O Atlético Paranaense trouxe vários reservas para o confronto, mas não esqueceu sua dignidade. Jogou tranquilo, disposto a aproveitar as oportunidades oferecidas pelo desequilíbrio do rival nas bolas paradas.

Com o milagre realizado, hoje deveria ser o primeiro dia do novo Palmeiras. Do treinador à reestruturação do departamento de futebol, tudo é importante. Não basta apenas contratar novos e bons jogadores se a administração não se modernizar de verdade.

Encerrado mais um sufoco, o futuro começa agora. A permanência na Série A, decisivamente empurrada pelo acaso, influencia os rumos do Palmeiras para 2015. E deve direcionar as escolhas para revitalizar a instituição.

Não basta comprar novos softwares e implantar sistemas de gerenciamento inovadores no clube se as ideias permanecerem as mesmas de sempre, se persistir a visão de que para entender o futebol é preciso fragmentá-lo primeiro para depois juntar as partes. Funcionou um dia, 30, 40 anos atrás, hoje é impossível desassociar seus componentes.

Atribuir o sofrimento apenas às deficiências técnicas dos jogadores é simplista, pois é normal ouvir por aí que tal clube não merecia cair por ter equipe superior a muitos dos que escaparam. Precisamos nos preparar para uma nova ordem no futebol brasileiro. A divisão atual, entre grandes e pequenos, não consegue mais explicar a realidade.

Cabe ao Palmeiras mudar sua trajetória, e finalmente jogar os pontos corridos para valer, pois até agora o torcedor foi torturado pelos pontos sofridos. Que o Palmeiras possa finalmente aprender com esses momentos, e que eles não virem rotina.

Corinthians. Mano Menezes foi contratado para fazer a delicada reformulação corintiana após o período mais vitorioso da história do clube. Fez os cortes necessários, reformou a maneira de jogar e trouxe novos nomes para a equipe.

A questão, agora, é saber se o produto do trabalho é bom ou ruim.

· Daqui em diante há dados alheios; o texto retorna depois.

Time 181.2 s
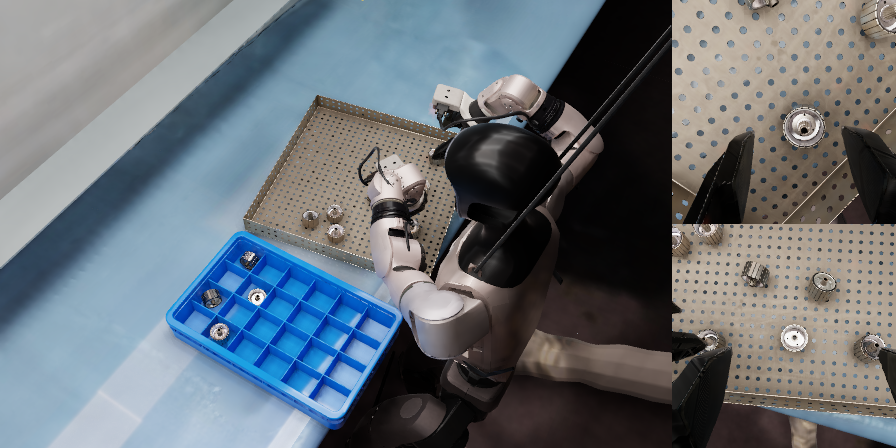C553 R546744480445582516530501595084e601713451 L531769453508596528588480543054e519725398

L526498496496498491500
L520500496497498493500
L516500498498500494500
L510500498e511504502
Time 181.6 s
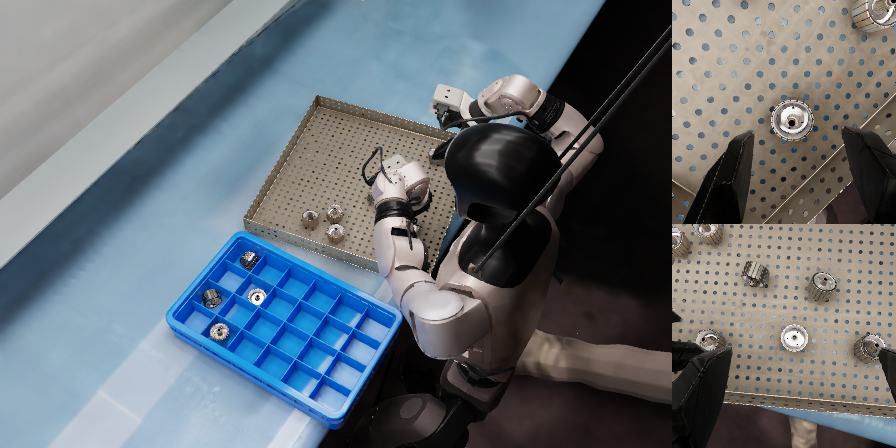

Para quem só enxerga êxito nos títulos, o treinador certamente não atingiu os objetivos.

Mas quem consegue ver além do primeiro lugar perceberá que algumas metas foram alcançadas. E que campanhas como a do Cruzeiro no ano passado, com reformulação e título na primeira temporada de Marcelo Oliveira, é exceção e não regra.

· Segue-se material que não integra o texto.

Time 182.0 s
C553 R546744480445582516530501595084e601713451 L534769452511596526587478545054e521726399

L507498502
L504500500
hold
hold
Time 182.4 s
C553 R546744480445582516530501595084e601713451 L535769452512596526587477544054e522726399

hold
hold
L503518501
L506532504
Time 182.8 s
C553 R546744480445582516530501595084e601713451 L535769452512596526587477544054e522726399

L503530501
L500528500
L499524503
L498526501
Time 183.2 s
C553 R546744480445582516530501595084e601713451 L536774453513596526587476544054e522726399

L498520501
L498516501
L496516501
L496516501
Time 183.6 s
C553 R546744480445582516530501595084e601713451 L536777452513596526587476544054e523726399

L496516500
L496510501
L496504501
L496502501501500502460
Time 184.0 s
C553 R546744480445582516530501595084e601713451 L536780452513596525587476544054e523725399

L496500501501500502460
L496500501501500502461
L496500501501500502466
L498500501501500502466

Dispensar Mano é retrocesso, é correr o risco de perder a primeira decisão de 2015, que poderá conduzir o time à Libertadores. O cenário político agrava a situação e gera indefinições. Como a do treinador, por exemplo. O Corinthians campeão mundial não existe mais, mas impressiona como se esforça para ficar parecido ao Palmeiras.